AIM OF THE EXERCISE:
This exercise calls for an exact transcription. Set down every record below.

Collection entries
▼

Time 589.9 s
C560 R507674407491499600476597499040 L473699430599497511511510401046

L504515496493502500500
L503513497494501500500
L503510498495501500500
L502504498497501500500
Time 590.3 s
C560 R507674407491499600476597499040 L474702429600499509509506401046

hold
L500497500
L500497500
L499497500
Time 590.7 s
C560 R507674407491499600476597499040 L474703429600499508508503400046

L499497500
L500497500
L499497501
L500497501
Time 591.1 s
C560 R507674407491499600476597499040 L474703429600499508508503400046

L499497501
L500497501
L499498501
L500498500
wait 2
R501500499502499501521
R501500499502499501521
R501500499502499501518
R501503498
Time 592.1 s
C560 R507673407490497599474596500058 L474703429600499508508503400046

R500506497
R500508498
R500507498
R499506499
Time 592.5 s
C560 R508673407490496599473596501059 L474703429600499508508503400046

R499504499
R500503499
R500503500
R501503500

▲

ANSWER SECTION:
Time 589.9 s
C560 R507674407491499600476597499040 L473699430599497511511510401046

L504515496493502500500
L503513497494501500500
L503510498495501500500
L502504498497501500500
Time 590.3 s
C560 R507674407491499600476597499040 L474702429600499509509506401046

hold
L500497500
L500497500
L499497500
Time 590.7 s
C560 R507674407491499600476597499040 L474703429600499508508503400046

L499497500
L500497500
L499497501
L500497501
Time 591.1 s
C560 R507674407491499600476597499040 L474703429600499508508503400046

L499497501
L500497501
L499498501
L500498500
wait 2
R501500499502499501521
R501500499502499501521
R501500499502499501518
R501503498
Time 592.1 s
C560 R507673407490497599474596500058 L474703429600499508508503400046

R500506497
R500508498
R500507498
R499506499
Time 592.5 s
C560 R508673407490496599473596501059 L474703429600499508508503400046

R499504499
R500503499
R500503500
R501503500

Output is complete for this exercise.